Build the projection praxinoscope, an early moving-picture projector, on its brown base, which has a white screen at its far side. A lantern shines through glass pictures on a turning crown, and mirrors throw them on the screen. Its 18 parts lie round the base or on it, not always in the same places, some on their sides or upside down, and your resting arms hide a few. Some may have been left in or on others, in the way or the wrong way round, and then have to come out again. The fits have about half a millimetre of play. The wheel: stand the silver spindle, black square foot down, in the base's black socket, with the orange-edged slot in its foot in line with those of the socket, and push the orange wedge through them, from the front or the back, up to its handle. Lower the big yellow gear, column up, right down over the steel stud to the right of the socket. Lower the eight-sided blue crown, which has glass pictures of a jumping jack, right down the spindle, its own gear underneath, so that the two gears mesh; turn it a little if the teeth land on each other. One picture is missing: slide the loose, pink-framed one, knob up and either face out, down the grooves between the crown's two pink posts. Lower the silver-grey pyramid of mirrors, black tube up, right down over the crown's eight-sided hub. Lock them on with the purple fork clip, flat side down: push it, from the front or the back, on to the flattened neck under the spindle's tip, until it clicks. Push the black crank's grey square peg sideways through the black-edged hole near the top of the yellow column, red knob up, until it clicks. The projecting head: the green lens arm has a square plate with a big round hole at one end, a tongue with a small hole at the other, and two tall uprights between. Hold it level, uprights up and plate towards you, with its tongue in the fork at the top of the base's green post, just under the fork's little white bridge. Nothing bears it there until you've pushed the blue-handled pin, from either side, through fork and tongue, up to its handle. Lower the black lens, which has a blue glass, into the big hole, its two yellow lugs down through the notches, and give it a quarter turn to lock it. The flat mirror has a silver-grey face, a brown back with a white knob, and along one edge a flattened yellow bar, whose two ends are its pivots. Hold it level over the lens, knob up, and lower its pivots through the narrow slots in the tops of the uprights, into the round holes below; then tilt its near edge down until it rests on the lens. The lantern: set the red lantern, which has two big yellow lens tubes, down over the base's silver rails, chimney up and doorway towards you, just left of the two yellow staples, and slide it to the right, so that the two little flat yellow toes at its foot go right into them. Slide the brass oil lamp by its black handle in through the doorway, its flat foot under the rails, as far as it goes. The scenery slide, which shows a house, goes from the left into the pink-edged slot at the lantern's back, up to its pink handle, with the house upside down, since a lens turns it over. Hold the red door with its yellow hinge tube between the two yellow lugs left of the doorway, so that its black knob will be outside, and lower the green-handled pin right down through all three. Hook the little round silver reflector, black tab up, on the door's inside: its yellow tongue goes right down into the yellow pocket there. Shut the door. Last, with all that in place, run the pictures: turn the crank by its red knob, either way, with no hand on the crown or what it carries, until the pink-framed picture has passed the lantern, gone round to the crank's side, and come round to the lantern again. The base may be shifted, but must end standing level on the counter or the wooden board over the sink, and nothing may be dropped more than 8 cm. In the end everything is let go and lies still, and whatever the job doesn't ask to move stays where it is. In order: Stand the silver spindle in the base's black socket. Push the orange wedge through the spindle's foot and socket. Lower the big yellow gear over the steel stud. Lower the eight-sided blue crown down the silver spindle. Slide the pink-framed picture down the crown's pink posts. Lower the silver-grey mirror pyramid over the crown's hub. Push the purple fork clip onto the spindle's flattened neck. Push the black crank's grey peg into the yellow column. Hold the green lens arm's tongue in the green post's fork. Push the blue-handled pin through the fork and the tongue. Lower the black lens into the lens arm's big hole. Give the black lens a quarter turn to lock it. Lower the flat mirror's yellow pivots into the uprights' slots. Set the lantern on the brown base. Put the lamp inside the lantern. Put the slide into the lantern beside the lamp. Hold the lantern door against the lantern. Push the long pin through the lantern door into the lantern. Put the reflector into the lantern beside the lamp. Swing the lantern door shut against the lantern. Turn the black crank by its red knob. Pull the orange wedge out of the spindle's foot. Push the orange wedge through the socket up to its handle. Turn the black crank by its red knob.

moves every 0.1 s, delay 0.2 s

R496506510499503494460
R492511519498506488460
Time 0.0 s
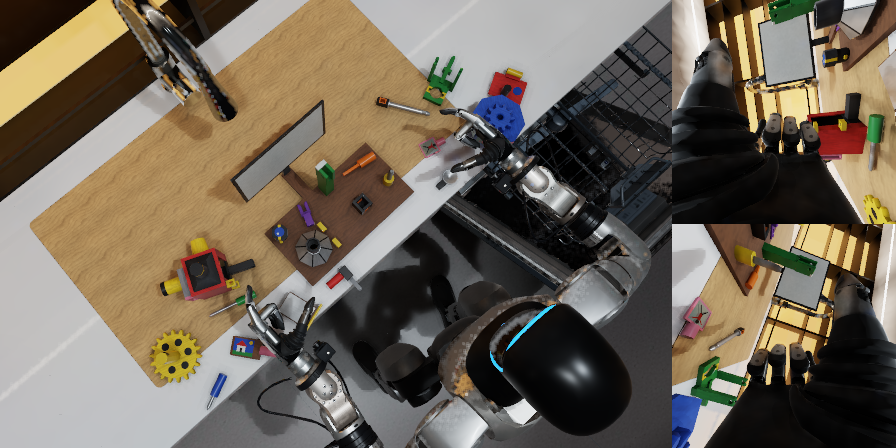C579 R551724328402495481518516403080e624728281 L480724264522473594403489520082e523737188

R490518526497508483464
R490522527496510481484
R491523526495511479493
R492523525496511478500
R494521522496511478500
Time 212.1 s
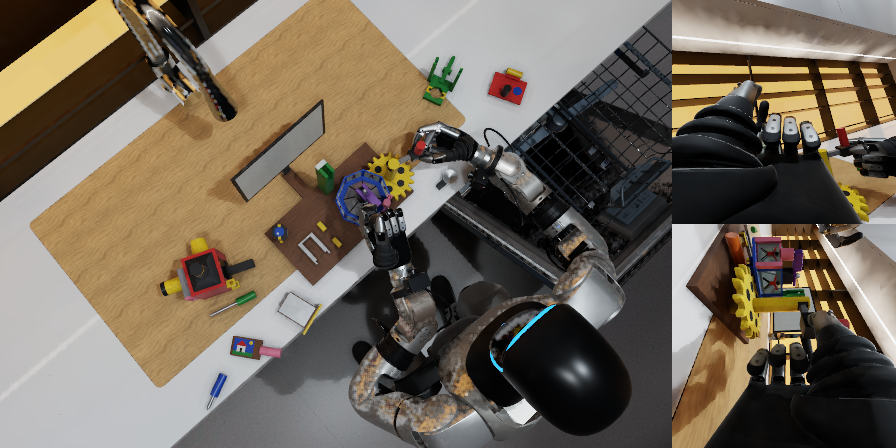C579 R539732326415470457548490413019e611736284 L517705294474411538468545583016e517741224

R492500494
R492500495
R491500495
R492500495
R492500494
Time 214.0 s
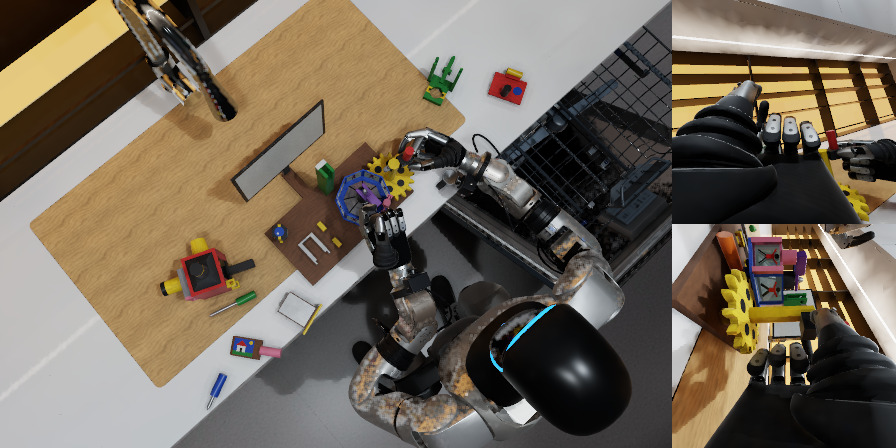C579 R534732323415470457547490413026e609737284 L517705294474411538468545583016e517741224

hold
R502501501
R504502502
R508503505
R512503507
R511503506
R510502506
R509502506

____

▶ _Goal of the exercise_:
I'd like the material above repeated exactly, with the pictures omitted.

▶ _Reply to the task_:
Build the projection praxinoscope, an early moving-picture projector, on its brown base, which has a white screen at its far side. A lantern shines through glass pictures on a turning crown, and mirrors throw them on the screen. Its 18 parts lie round the base or on it, not always in the same places, some on their sides or upside down, and your resting arms hide a few. Some may have been left in or on others, in the way or the wrong way round, and then have to come out again. The fits have about half a millimetre of play. The wheel: stand the silver spindle, black square foot down, in the base's black socket, with the orange-edged slot in its foot in line with those of the socket, and push the orange wedge through them, from the front or the back, up to its handle. Lower the big yellow gear, column up, right down over the steel stud to the right of the socket. Lower the eight-sided blue crown, which has glass pictures of a jumping jack, right down the spindle, its own gear underneath, so that the two gears mesh; turn it a little if the teeth land on each other. One picture is missing: slide the loose, pink-framed one, knob up and either face out, down the grooves between the crown's two pink posts. Lower the silver-grey pyramid of mirrors, black tube up, right down over the crown's eight-sided hub. Lock them on with the purple fork clip, flat side down: push it, from the front or the back, on to the flattened neck under the spindle's tip, until it clicks. Push the black crank's grey square peg sideways through the black-edged hole near the top of the yellow column, red knob up, until it clicks. The projecting head: the green lens arm has a square plate with a big round hole at one end, a tongue with a small hole at the other, and two tall uprights between. Hold it level, uprights up and plate towards you, with its tongue in the fork at the top of the base's green post, just under the fork's little white bridge. Nothing bears it there until you've pushed the blue-handled pin, from either side, through fork and tongue, up to its handle. Lower the black lens, which has a blue glass, into the big hole, its two yellow lugs down through the notches, and give it a quarter turn to lock it. The flat mirror has a silver-grey face, a brown back with a white knob, and along one edge a flattened yellow bar, whose two ends are its pivots. Hold it level over the lens, knob up, and lower its pivots through the narrow slots in the tops of the uprights, into the round holes below; then tilt its near edge down until it rests on the lens. The lantern: set the red lantern, which has two big yellow lens tubes, down over the base's silver rails, chimney up and doorway towards you, just left of the two yellow staples, and slide it to the right, so that the two little flat yellow toes at its foot go right into them. Slide the brass oil lamp by its black handle in through the doorway, its flat foot under the rails, as far as it goes. The scenery slide, which shows a house, goes from the left into the pink-edged slot at the lantern's back, up to its pink handle, with the house upside down, since a lens turns it over. Hold the red door with its yellow hinge tube between the two yellow lugs left of the doorway, so that its black knob will be outside, and lower the green-handled pin right down through all three. Hook the little round silver reflector, black tab up, on the door's inside: its yellow tongue goes right down into the yellow pocket there. Shut the door. Last, with all that in place, run the pictures: turn the crank by its red knob, either way, with no hand on the crown or what it carries, until the pink-framed picture has passed the lantern, gone round to the crank's side, and come round to the lantern again. The base may be shifted, but must end standing level on the counter or the wooden board over the sink, and nothing may be dropped more than 8 cm. In the end everything is let go and lies still, and whatever the job doesn't ask to move stays where it is. In order: Stand the silver spindle in the base's black socket. Push the orange wedge through the spindle's foot and socket. Lower the big yellow gear over the steel stud. Lower the eight-sided blue crown down the silver spindle. Slide the pink-framed picture down the crown's pink posts. Lower the silver-grey mirror pyramid over the crown's hub. Push the purple fork clip onto the spindle's flattened neck. Push the black crank's grey peg into the yellow column. Hold the green lens arm's tongue in the green post's fork. Push the blue-handled pin through the fork and the tongue. Lower the black lens into the lens arm's big hole. Give the black lens a quarter turn to lock it. Lower the flat mirror's yellow pivots into the uprights' slots. Set the lantern on the brown base. Put the lamp inside the lantern. Put the slide into the lantern beside the lamp. Hold the lantern door against the lantern. Push the long pin through the lantern door into the lantern. Put the reflector into the lantern beside the lamp. Swing the lantern door shut against the lantern. Turn the black crank by its red knob. Pull the orange wedge out of the spindle's foot. Push the orange wedge through the socket up to its handle. Turn the black crank by its red knob.

moves every 0.1 s, delay 0.2 s

R496506510499503494460
R492511519498506488460
Time 0.0 s
C579 R551724328402495481518516403080e624728281 L480724264522473594403489520082e523737188

R490518526497508483464
R490522527496510481484
R491523526495511479493
R492523525496511478500
R494521522496511478500
Time 212.1 s
C579 R539732326415470457548490413019e611736284 L517705294474411538468545583016e517741224

R492500494
R492500495
R491500495
R492500495
R492500494
Time 214.0 s
C579 R534732323415470457547490413026e609737284 L517705294474411538468545583016e517741224

hold
R502501501
R504502502
R508503505
R512503507
R511503506
R510502506
R509502506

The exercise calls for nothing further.